But they do. In the Chesapeake Bay for example there is an anchorage outside of Annapolis where ships anchor waiting to get a berth in Baltimore. The same for Norfolk where ships anchor just outside the Bay tunnel. I don't know if all ships anchor before docking.
 
  • #804
Baltimore obviously didn't have it very together.
 
  • #805
gleem said:
But they do. In the Chesapeake Bay for example there is an anchorage outside of Annapolis where ships anchor waiting to get a berth in Baltimore. The same for Norfolk where ships anchor just outside the Bay tunnel. I don't know if all ships anchor before docking.
I was going to give the same example - Baltimore (or Ballmer, if you're a native). I have family on the eastern shore and see the freighters anchored outside the bay bridge. Nothing new, I've seen it since the 1970s.
 
  • #806
gleem said:
...inventory which is usually taxed by states...
I've never heard of such a thing. According to this Tax Foundation article, only 9 states fully tax inventory, 5 states partially tax inventory, while the rest do not.
 
  • #807
OmCheeto said:
According to this Tax Foundation article, only 9 states fully tax inventory, 5 states partially tax inventory, while the rest do not.

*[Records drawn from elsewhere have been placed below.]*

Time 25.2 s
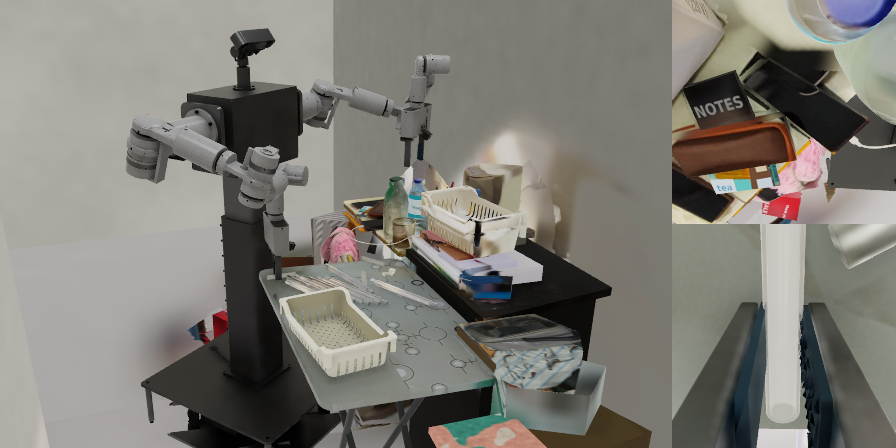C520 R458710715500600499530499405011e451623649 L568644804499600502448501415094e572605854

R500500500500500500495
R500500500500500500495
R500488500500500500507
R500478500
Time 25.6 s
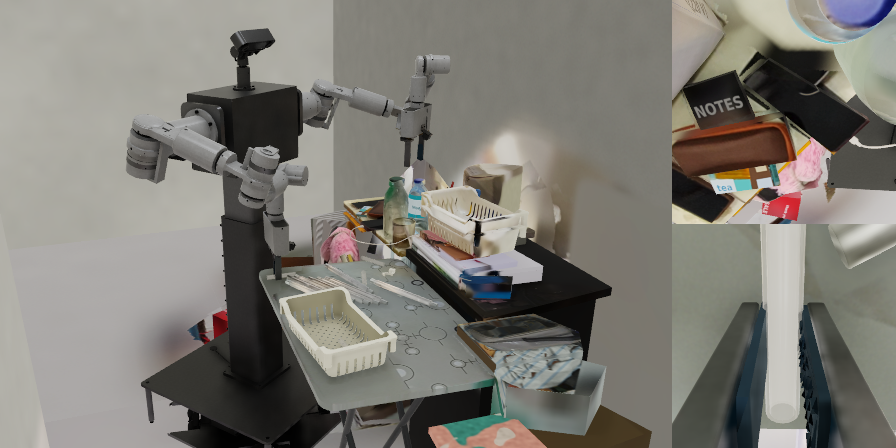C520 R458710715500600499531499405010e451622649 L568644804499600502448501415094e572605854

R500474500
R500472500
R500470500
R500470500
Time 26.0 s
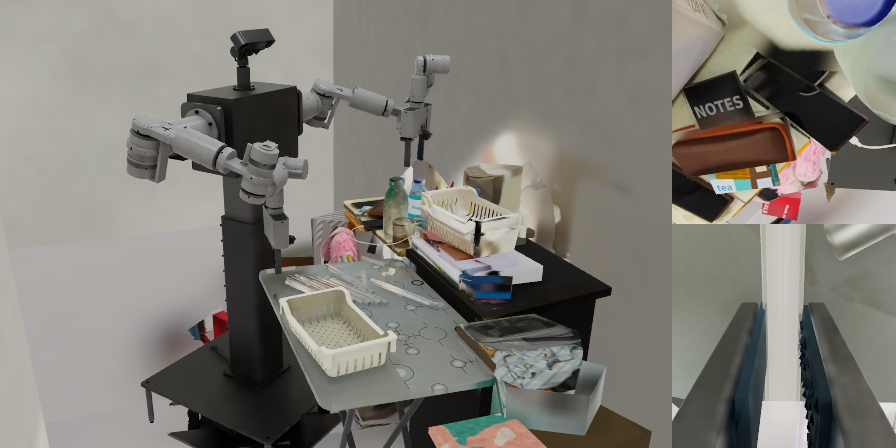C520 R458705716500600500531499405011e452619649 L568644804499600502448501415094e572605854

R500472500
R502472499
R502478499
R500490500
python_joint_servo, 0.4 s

I made the statement based on what I heard many years ago without checking current regs. (mea culpa)
 
  • #808
gleem said:
I made the statement based on what I heard many years ago without checking current regs. (mea culpa)
No biggy. The tax foundation explanation didn't make much sense to me so I looked at a couple of other articles. One said that a good way to avoid the tax is to get a warehouse in an adjoining state that doesn't have such a tax and keep your inventory there.

Forbes has an excellent article, which explains the horrific complexities involved. Texas for example levies the tax at the local level; "To further complicate matters, Texas has 250 property appraisal districts, each employing its own valuation factors."

Blech!
 
  • #809
Around here (Nevada near Reno) there are lots and lots of warehouses. Just huge one-story buildings with tons of loading docks. I read a while back that they're here because of the state tax laws, something like "goods in transit are not taxed." Maybe that's true, or not?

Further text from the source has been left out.